Hi Paul, I am sorry that I have to get back to the same question after one year. The main regression coefficients are indeed similar without informative priors. I agree also that in-sample fit does not mean too much. However, what should I use as a fair model comparison criteria?

For example, I can easily compare two brmsfit with loo.

library(lme4)
## library(performance)
library(brms)
bprior1 <- prior(student_t(5,0,10), class = b) + prior(cauchy(0,2), class = sd)
fit1 <- brm(count ~ zAge + zBase * Trt + (1|patient),
            data = epilepsy, family = poisson(), prior = bprior1)
fit1 <- add_criterion(fit1, c("loo", "waic","kfold"),K=10)
fit1.0 <- brm(count ~  zBase * Trt + (1|patient),
            data = epilepsy, family = poisson(), prior = bprior1)
fit1.0 <- add_criterion(fit1.0, c("loo", "waic","kfold"),K=10)
loo_compare(fit1, fit1.0, criterion = c("loo", "waic", "kfold"))

But with

fit0 <- glmer(count ~ zAge + zBase * Trt + (1|patient), data = epilepsy, family = poisson())
fit00 <- glm(count ~ zAge + zBase * Trt , data = epilepsy, family = poisson())

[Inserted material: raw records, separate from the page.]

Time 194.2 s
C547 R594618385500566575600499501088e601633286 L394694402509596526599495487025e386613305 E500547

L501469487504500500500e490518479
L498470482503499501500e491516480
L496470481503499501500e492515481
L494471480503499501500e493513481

Model | Type | AIC | BIC | RMSE

fit0 | glmerMod | 1357.58 | 1378.37 | 1.32
fit00 | glm | 1729.92 | 1747.24 | 2.01

In terms of RMSE, BRMS fit with fit1 gives RMSE of 4.75, almost 4 times of that with glmer, how should I explain this in-sample difference in terms of goodness-of-fit?

How did you compute the RMSE for both packages exactly?

When correctly computed, I doubt the RMSEs of the point estimates will differ much. But keep in mind that what Bayes adds are usually better uncertainty intervals which are not accounted for my any measure just based on point estimates.